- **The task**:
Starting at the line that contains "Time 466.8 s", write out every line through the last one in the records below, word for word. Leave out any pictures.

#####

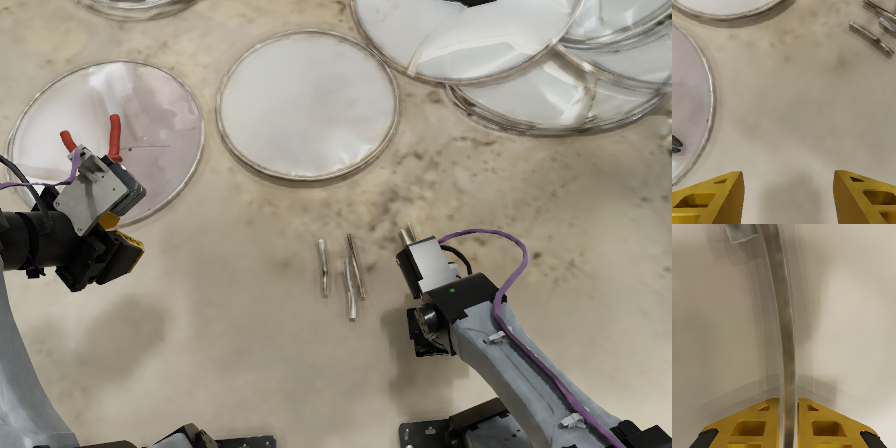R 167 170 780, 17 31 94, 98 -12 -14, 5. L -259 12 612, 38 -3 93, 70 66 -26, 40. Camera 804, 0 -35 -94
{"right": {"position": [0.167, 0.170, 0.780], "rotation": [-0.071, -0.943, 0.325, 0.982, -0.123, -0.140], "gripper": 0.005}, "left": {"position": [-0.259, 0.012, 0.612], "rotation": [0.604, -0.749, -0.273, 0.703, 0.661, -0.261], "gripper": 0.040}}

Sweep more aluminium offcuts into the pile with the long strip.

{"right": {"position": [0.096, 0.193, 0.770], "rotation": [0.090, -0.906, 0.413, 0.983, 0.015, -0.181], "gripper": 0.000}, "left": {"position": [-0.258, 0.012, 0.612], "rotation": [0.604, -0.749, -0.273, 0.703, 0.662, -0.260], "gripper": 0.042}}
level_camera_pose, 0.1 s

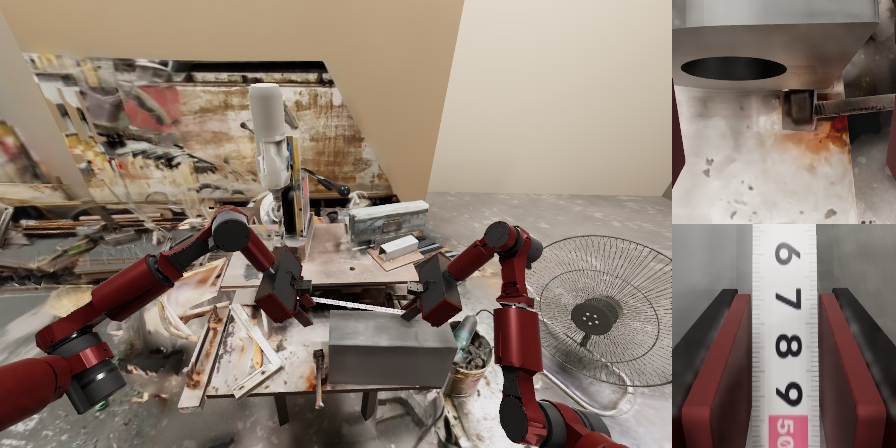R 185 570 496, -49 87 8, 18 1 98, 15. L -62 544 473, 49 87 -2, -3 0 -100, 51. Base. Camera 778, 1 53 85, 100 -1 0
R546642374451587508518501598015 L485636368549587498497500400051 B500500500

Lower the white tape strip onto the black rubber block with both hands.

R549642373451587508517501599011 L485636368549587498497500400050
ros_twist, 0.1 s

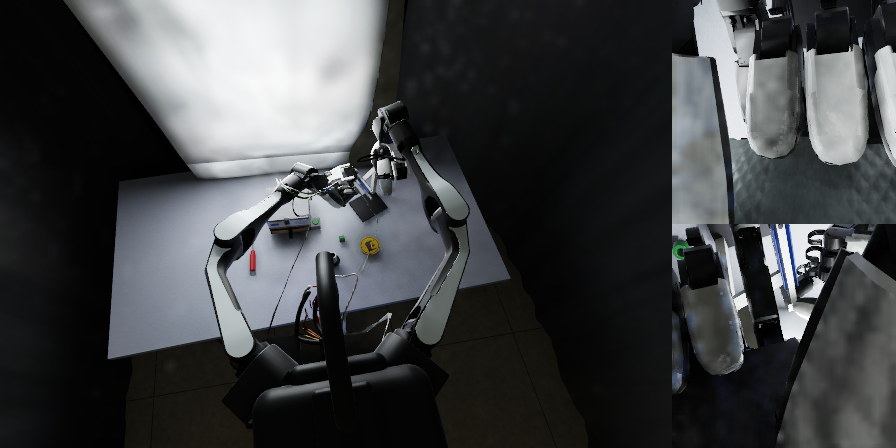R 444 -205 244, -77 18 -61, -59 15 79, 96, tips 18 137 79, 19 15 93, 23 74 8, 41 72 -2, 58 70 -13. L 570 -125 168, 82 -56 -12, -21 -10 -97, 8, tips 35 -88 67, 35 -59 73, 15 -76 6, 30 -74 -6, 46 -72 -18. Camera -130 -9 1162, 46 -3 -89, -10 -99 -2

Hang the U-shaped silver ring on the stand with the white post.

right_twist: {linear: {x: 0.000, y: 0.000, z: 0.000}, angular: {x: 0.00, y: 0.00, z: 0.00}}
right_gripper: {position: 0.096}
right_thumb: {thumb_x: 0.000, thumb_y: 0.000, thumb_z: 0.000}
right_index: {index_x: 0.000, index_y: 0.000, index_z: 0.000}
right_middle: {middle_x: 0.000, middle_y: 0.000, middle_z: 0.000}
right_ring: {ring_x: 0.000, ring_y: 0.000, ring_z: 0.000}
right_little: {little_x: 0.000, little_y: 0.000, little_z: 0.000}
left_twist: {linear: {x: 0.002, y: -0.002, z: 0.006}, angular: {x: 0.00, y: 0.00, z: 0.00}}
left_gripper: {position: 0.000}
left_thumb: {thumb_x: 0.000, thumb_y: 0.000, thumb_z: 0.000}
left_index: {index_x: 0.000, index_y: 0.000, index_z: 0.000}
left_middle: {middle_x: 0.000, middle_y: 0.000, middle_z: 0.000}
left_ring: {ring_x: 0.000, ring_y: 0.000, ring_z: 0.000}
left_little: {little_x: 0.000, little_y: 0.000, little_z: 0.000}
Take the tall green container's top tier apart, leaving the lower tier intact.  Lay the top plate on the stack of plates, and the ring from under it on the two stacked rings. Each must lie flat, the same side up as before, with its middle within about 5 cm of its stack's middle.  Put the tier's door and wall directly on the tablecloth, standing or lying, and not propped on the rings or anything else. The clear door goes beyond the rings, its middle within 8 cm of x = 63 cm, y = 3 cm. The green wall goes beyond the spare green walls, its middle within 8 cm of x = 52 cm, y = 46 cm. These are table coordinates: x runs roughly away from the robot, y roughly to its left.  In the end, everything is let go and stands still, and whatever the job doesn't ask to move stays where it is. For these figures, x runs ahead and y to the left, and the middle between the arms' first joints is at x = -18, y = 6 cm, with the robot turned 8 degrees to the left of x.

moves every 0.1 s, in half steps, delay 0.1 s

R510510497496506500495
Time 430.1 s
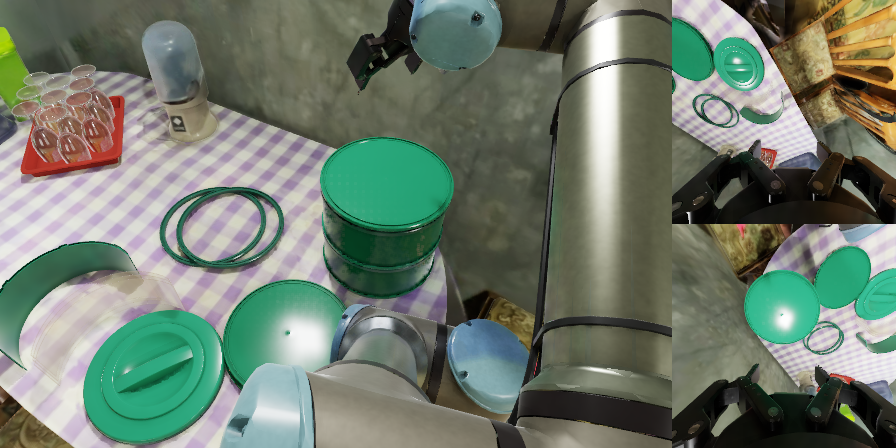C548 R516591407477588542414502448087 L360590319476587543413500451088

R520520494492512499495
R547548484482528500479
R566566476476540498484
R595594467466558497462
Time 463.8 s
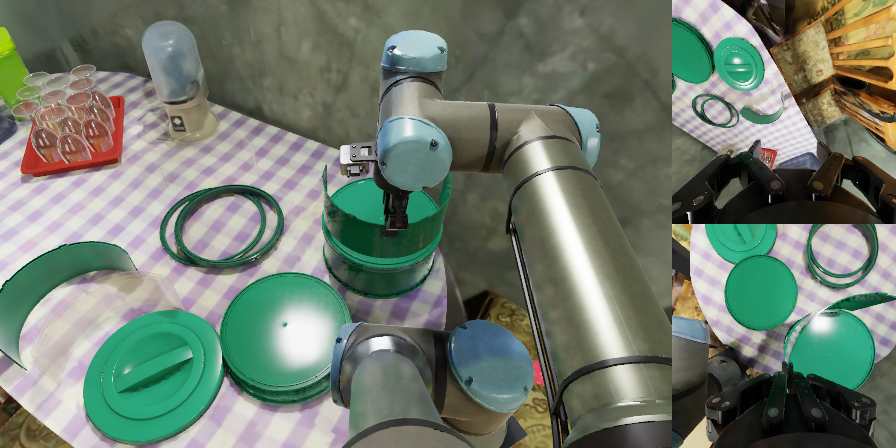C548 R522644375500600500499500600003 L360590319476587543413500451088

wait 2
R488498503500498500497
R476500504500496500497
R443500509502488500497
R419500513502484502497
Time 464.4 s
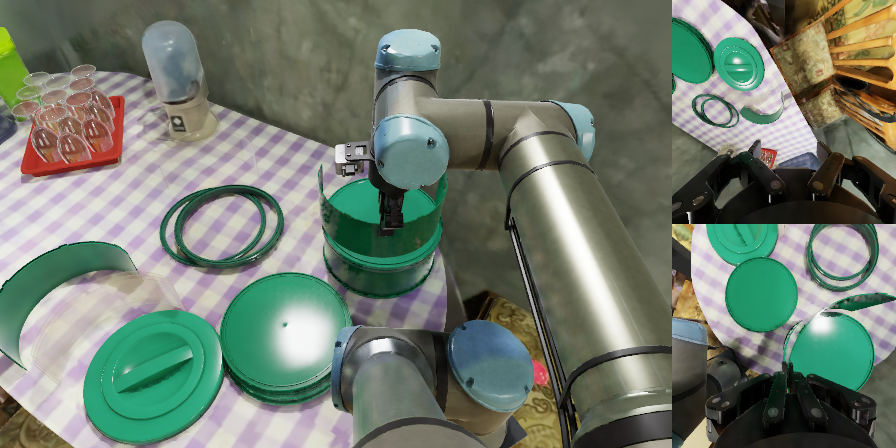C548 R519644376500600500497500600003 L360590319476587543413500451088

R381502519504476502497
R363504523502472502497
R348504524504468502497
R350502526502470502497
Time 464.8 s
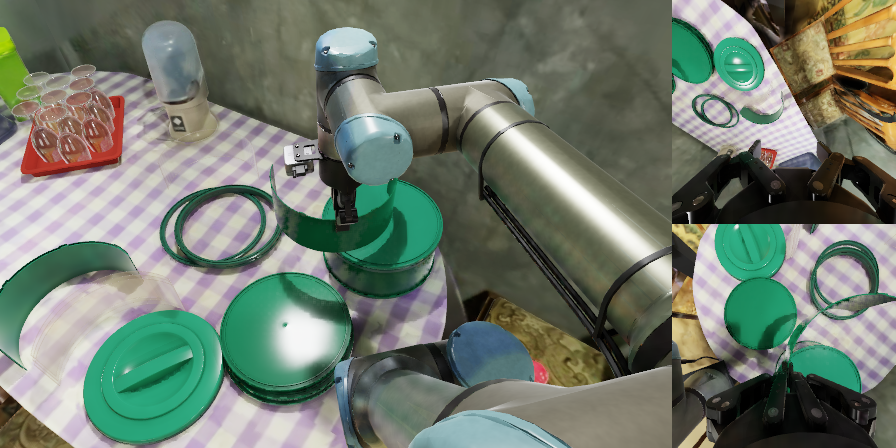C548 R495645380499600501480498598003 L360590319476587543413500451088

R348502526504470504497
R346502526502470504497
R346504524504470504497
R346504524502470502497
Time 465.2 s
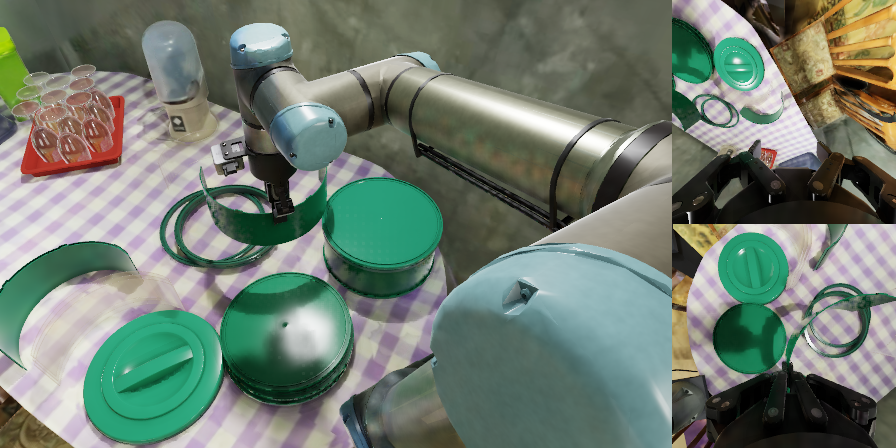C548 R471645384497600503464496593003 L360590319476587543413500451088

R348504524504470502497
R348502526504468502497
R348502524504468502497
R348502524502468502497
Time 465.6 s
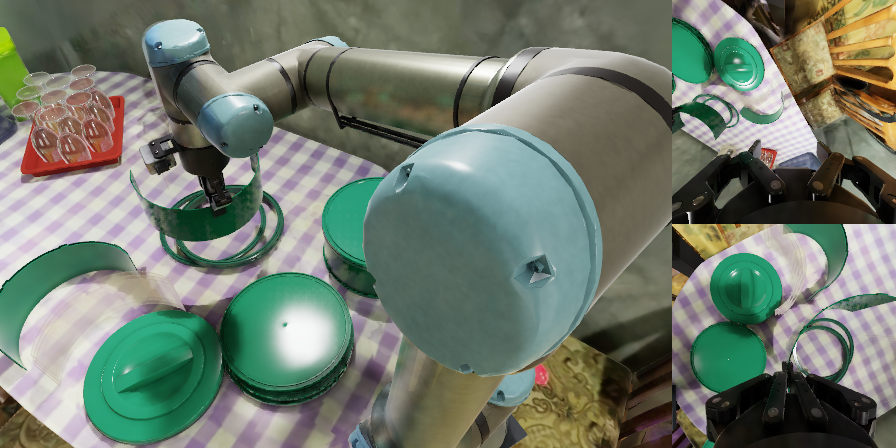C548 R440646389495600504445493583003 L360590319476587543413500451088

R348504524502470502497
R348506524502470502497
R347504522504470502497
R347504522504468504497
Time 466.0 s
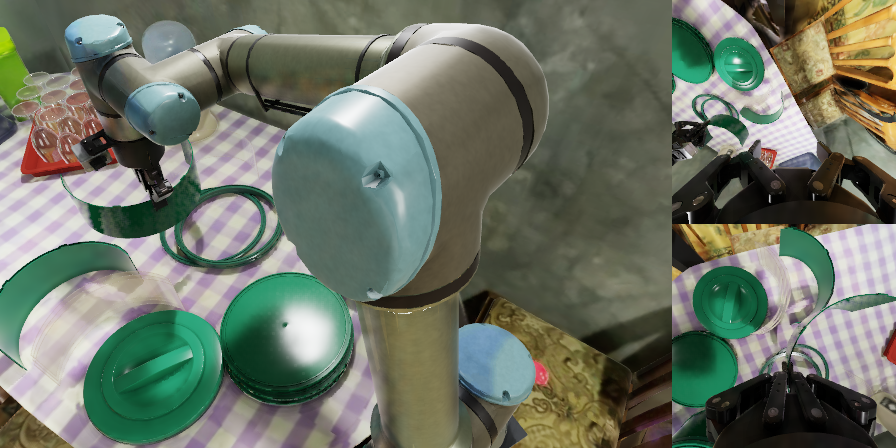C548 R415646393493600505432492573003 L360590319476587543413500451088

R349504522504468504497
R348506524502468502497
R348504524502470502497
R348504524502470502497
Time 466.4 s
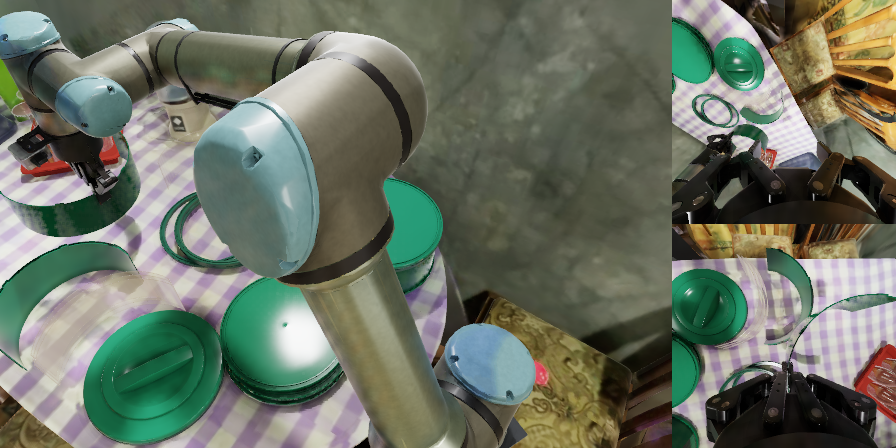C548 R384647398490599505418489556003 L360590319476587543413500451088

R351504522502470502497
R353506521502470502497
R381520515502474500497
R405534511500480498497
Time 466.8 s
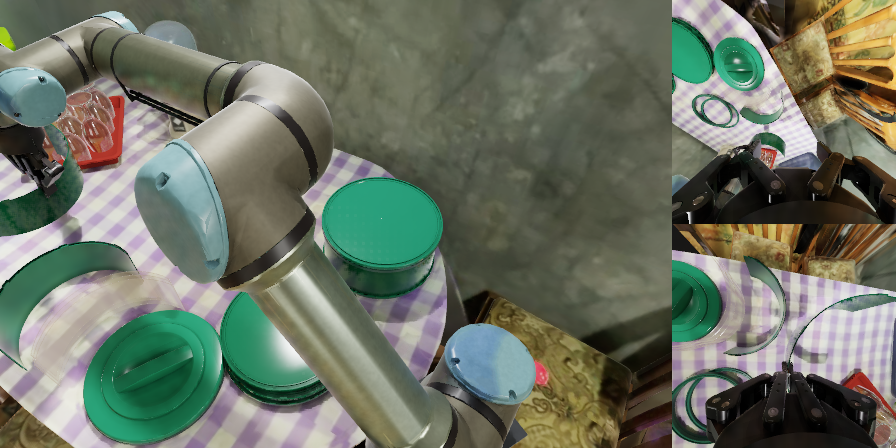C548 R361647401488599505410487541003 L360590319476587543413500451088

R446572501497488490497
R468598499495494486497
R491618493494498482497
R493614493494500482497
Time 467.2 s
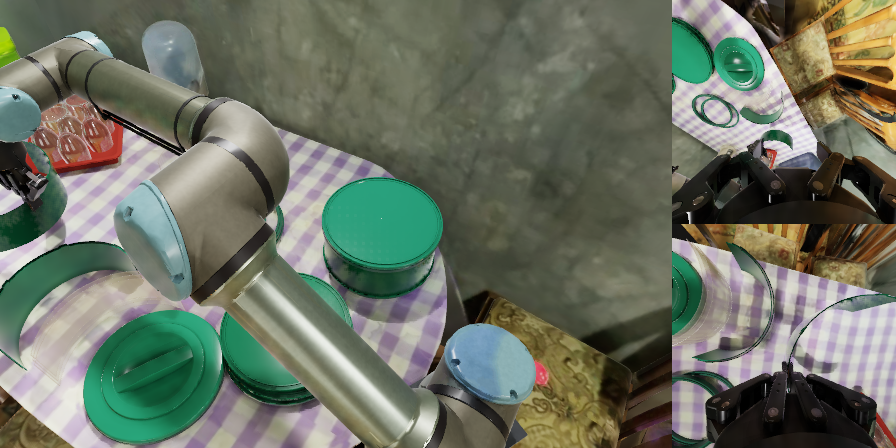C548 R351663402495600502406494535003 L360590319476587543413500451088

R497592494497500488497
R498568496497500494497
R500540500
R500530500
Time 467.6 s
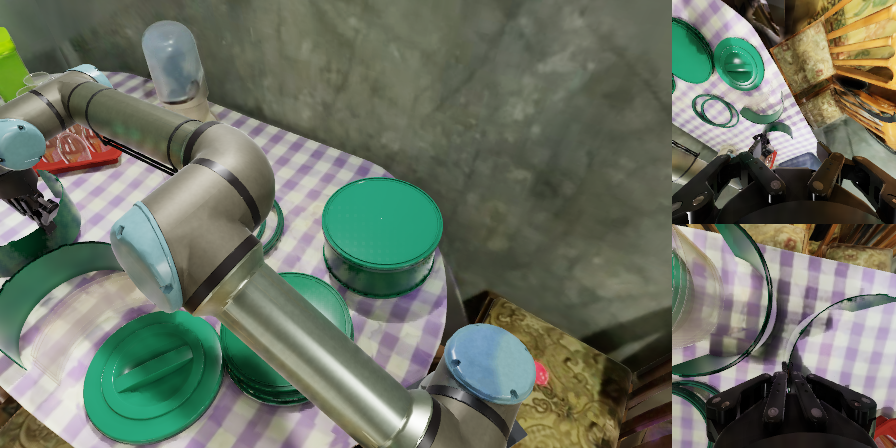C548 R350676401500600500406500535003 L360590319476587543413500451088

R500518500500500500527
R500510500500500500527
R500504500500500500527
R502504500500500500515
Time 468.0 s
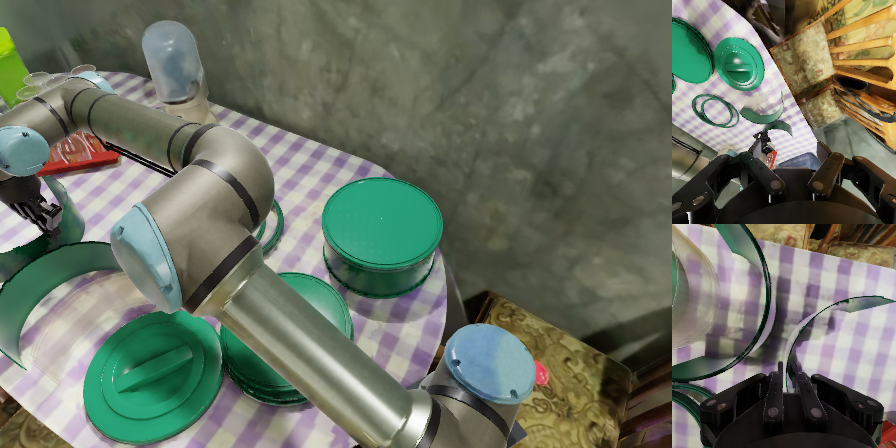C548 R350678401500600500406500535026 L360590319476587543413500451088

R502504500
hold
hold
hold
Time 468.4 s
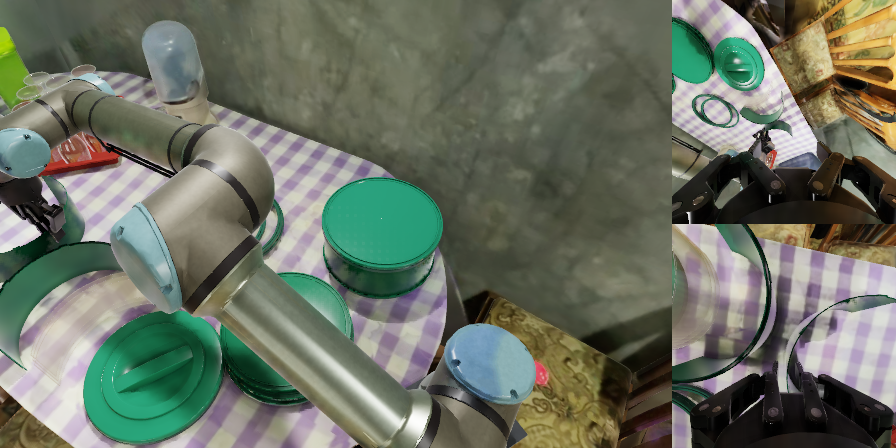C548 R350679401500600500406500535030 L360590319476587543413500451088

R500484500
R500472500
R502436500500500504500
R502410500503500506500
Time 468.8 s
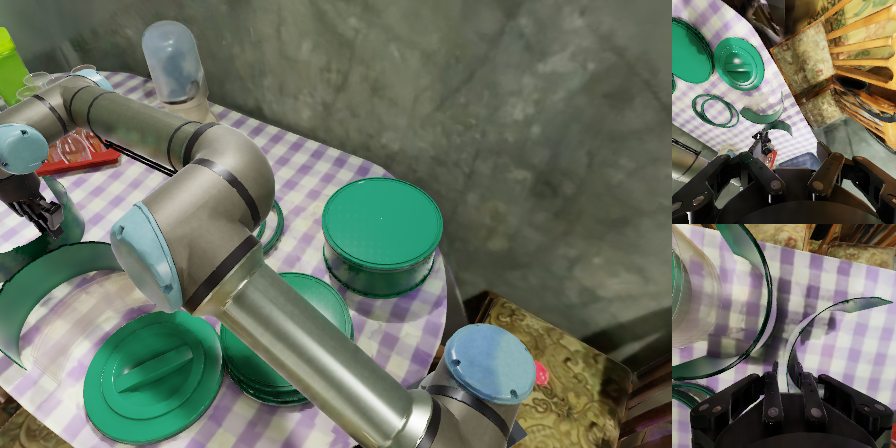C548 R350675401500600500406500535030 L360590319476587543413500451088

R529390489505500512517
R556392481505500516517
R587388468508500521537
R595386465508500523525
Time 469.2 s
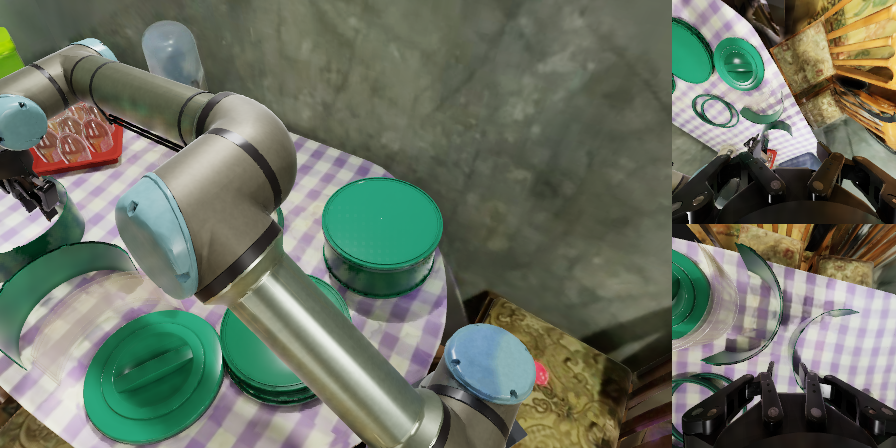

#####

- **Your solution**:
Time 466.8 s
C548 R361647401488599505410487541003 L360590319476587543413500451088

R446572501497488490497
R468598499495494486497
R491618493494498482497
R493614493494500482497
Time 467.2 s
C548 R351663402495600502406494535003 L360590319476587543413500451088

R497592494497500488497
R498568496497500494497
R500540500
R500530500
Time 467.6 s
C548 R350676401500600500406500535003 L360590319476587543413500451088

R500518500500500500527
R500510500500500500527
R500504500500500500527
R502504500500500500515
Time 468.0 s
C548 R350678401500600500406500535026 L360590319476587543413500451088

R502504500
hold
hold
hold
Time 468.4 s
C548 R350679401500600500406500535030 L360590319476587543413500451088

R500484500
R500472500
R502436500500500504500
R502410500503500506500
Time 468.8 s
C548 R350675401500600500406500535030 L360590319476587543413500451088

R529390489505500512517
R556392481505500516517
R587388468508500521537
R595386465508500523525
Time 469.2 s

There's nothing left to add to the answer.